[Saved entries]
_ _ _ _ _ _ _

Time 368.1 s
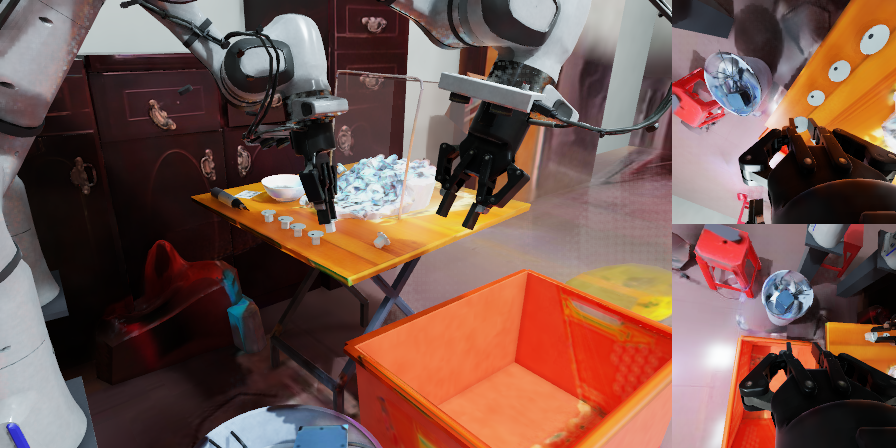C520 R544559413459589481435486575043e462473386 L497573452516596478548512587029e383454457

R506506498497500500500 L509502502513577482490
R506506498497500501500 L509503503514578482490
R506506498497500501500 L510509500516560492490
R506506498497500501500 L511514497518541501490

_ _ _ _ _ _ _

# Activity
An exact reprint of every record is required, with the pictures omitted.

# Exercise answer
Time 368.1 s
C520 R544559413459589481435486575043e462473386 L497573452516596478548512587029e383454457

R506506498497500500500 L509502502513577482490
R506506498497500501500 L509503503514578482490
R506506498497500501500 L510509500516560492490
R506506498497500501500 L511514497518541501490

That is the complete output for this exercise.